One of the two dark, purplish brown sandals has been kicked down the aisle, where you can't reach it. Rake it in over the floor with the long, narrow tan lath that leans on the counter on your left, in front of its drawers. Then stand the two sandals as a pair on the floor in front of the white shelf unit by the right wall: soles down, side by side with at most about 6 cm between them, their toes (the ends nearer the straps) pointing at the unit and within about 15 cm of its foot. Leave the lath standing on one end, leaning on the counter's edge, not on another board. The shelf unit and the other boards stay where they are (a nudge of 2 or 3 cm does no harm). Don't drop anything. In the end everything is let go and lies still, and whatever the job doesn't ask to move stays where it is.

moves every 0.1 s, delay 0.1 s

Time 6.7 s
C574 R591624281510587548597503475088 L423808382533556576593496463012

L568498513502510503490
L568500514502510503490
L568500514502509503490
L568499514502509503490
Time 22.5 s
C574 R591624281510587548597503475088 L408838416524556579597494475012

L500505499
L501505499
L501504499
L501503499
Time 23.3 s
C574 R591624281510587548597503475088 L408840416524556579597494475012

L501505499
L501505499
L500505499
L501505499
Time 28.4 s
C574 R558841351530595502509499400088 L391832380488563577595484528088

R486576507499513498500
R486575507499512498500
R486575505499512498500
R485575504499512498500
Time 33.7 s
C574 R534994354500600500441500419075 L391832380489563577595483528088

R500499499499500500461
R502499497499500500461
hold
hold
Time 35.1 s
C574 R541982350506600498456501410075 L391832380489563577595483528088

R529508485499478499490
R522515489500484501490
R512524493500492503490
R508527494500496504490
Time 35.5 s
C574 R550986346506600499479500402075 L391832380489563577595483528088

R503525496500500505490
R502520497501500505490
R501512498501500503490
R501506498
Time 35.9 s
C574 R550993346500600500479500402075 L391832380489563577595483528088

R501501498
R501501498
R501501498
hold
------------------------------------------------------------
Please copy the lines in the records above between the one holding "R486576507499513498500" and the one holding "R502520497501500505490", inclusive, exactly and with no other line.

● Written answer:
R486576507499513498500
R486575507499512498500
R486575505499512498500
R485575504499512498500
Time 33.7 s
C574 R534994354500600500441500419075 L391832380489563577595483528088

R500499499499500500461
R502499497499500500461
hold
hold
Time 35.1 s
C574 R541982350506600498456501410075 L391832380489563577595483528088

R529508485499478499490
R522515489500484501490
R512524493500492503490
R508527494500496504490
Time 35.5 s
C574 R550986346506600499479500402075 L391832380489563577595483528088

R503525496500500505490
R502520497501500505490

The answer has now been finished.